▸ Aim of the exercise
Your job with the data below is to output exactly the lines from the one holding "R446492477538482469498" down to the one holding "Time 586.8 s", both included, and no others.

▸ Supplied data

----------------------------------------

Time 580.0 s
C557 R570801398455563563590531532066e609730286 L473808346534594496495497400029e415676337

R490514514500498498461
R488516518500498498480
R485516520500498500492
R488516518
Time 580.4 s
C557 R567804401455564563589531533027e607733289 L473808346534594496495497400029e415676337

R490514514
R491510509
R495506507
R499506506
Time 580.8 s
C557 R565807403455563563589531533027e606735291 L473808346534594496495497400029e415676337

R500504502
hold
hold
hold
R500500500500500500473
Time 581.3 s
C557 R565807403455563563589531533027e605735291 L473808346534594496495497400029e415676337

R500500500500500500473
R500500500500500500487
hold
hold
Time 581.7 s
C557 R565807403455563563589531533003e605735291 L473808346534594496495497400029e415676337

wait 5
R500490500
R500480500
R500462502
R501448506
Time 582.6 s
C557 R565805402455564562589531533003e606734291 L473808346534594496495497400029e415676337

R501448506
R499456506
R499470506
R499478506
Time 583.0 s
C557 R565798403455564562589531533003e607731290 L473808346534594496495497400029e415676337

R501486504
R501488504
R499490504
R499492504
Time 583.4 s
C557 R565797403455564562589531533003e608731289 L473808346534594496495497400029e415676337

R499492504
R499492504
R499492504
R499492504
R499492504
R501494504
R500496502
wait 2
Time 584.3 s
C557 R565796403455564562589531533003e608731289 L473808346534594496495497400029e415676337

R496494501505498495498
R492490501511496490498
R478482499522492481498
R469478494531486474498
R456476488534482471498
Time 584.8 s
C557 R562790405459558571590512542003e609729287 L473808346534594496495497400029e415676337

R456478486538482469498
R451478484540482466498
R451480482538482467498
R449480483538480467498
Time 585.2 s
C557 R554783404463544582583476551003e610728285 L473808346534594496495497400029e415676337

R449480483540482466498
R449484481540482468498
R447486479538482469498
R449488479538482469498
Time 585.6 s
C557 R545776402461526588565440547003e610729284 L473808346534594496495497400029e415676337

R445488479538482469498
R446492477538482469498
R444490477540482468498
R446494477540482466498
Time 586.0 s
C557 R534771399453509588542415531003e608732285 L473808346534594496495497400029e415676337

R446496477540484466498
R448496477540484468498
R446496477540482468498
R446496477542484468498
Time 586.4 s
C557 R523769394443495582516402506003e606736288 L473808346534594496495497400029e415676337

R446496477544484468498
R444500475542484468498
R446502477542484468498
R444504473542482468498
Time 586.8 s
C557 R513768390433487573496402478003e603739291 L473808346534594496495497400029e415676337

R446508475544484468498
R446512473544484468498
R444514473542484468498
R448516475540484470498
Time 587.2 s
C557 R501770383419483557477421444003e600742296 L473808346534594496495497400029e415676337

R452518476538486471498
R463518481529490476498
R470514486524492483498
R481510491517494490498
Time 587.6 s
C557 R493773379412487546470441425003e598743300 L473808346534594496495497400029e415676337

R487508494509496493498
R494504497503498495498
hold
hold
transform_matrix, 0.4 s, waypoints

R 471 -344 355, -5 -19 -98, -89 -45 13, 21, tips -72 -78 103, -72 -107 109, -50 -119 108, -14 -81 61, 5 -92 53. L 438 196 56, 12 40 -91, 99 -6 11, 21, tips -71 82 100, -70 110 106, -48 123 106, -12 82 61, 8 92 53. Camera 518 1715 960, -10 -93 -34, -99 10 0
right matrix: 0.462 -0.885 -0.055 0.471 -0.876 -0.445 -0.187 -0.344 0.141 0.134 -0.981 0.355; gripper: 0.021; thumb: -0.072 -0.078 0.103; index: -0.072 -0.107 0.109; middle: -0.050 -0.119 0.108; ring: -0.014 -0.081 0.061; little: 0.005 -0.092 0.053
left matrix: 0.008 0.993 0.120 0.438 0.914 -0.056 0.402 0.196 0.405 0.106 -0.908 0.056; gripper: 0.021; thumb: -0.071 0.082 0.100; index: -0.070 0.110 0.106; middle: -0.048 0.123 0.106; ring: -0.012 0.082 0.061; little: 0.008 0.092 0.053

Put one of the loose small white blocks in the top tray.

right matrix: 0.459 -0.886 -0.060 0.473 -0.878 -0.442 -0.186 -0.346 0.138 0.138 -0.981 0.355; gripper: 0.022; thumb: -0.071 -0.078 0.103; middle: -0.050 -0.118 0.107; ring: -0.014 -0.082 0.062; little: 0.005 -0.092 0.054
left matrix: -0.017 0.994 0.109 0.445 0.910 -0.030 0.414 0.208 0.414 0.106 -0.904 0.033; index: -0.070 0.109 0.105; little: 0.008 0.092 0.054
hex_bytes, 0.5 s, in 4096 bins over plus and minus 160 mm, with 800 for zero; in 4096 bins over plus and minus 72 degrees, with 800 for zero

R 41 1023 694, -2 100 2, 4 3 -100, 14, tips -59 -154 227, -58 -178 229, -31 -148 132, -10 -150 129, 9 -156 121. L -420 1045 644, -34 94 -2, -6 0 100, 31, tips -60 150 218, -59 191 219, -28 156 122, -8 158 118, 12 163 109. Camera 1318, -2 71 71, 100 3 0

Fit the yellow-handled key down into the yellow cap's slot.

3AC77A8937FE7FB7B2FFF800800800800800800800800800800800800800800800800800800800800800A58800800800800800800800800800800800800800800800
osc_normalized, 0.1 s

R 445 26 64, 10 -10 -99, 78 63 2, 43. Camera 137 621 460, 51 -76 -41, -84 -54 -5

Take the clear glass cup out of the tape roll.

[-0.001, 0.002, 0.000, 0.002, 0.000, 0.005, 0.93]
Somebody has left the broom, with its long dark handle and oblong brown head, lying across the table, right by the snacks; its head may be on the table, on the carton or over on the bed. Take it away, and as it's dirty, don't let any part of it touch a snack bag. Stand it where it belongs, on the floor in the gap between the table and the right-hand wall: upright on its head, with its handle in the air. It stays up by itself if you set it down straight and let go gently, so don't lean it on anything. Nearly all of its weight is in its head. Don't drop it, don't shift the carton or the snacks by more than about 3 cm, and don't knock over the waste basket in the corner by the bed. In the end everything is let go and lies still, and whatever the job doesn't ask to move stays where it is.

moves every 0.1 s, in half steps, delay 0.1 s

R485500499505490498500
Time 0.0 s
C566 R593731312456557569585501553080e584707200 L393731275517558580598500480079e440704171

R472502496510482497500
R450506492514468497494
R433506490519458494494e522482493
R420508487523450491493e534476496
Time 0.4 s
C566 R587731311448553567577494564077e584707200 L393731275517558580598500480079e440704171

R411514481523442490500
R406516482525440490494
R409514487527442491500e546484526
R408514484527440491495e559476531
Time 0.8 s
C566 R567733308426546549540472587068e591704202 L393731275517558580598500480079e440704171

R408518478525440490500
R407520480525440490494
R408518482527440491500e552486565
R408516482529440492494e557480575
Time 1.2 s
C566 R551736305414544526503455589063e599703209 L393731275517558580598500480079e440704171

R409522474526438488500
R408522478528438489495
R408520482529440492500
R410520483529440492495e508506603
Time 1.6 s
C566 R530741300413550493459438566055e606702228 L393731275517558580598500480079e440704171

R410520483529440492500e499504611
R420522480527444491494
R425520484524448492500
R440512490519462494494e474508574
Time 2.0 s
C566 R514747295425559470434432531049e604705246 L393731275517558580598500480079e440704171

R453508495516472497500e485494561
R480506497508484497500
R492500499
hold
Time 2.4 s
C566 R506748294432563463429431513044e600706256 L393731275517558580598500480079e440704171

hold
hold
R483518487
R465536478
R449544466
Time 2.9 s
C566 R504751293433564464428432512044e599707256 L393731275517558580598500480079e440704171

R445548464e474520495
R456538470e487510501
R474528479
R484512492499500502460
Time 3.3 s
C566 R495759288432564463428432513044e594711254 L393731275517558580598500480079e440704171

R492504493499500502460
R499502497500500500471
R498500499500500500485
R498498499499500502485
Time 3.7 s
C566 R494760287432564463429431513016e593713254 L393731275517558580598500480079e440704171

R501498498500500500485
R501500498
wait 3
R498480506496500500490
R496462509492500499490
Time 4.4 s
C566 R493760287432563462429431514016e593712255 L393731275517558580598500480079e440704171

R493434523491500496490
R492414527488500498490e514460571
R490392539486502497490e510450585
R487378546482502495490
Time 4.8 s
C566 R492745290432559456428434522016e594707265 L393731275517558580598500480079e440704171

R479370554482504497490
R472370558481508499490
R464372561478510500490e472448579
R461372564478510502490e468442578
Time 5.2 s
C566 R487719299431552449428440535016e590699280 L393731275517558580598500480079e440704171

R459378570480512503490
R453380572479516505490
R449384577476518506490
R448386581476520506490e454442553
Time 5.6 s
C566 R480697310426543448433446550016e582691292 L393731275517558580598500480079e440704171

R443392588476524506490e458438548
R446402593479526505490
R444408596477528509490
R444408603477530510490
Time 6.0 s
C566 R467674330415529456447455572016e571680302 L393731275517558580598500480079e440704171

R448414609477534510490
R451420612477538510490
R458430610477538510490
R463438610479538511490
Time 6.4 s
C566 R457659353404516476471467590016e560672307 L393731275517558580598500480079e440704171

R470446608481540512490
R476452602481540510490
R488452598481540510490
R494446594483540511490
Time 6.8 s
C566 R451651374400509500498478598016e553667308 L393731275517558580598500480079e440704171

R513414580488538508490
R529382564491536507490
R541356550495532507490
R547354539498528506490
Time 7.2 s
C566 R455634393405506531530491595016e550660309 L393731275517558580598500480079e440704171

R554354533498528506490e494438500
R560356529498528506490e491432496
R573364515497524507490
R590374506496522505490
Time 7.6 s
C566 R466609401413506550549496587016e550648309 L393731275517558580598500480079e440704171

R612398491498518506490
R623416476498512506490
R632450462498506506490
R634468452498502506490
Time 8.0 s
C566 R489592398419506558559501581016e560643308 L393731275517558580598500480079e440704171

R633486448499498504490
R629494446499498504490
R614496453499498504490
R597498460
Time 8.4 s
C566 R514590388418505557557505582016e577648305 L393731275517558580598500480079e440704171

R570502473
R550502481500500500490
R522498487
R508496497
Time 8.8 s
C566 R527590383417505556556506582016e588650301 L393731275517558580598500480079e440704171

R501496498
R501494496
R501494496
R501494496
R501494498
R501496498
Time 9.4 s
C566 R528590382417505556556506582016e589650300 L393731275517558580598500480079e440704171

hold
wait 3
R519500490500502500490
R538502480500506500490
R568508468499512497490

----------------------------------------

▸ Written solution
R446492477538482469498
R444490477540482468498
R446494477540482466498
Time 586.0 s
C557 R534771399453509588542415531003e608732285 L473808346534594496495497400029e415676337

R446496477540484466498
R448496477540484468498
R446496477540482468498
R446496477542484468498
Time 586.4 s
C557 R523769394443495582516402506003e606736288 L473808346534594496495497400029e415676337

R446496477544484468498
R444500475542484468498
R446502477542484468498
R444504473542482468498
Time 586.8 s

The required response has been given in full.